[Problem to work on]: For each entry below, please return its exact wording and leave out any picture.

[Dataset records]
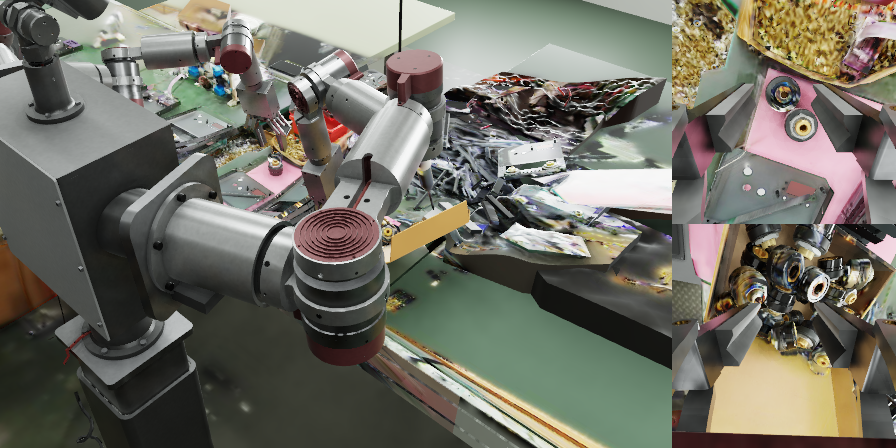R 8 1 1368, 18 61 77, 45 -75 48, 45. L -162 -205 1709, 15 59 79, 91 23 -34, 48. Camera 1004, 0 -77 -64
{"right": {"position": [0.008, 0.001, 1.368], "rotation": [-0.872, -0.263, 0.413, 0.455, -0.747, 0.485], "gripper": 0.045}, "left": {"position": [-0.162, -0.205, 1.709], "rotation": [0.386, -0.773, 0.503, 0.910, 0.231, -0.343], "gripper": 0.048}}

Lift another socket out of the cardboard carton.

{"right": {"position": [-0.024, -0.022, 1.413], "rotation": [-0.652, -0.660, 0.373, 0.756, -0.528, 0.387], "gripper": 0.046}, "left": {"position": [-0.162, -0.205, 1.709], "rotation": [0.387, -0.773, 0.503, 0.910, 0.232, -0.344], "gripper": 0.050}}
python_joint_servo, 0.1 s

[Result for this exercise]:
R 8 1 1368, 18 61 77, 45 -75 48, 45. L -162 -205 1709, 15 59 79, 91 23 -34, 48. Camera 1004, 0 -77 -64
{"right": {"position": [0.008, 0.001, 1.368], "rotation": [-0.872, -0.263, 0.413, 0.455, -0.747, 0.485], "gripper": 0.045}, "left": {"position": [-0.162, -0.205, 1.709], "rotation": [0.386, -0.773, 0.503, 0.910, 0.231, -0.343], "gripper": 0.048}}

Lift another socket out of the cardboard carton.

{"right": {"position": [-0.024, -0.022, 1.413], "rotation": [-0.652, -0.660, 0.373, 0.756, -0.528, 0.387], "gripper": 0.046}, "left": {"position": [-0.162, -0.205, 1.709], "rotation": [0.387, -0.773, 0.503, 0.910, 0.232, -0.344], "gripper": 0.050}}
python_joint_servo, 0.1 s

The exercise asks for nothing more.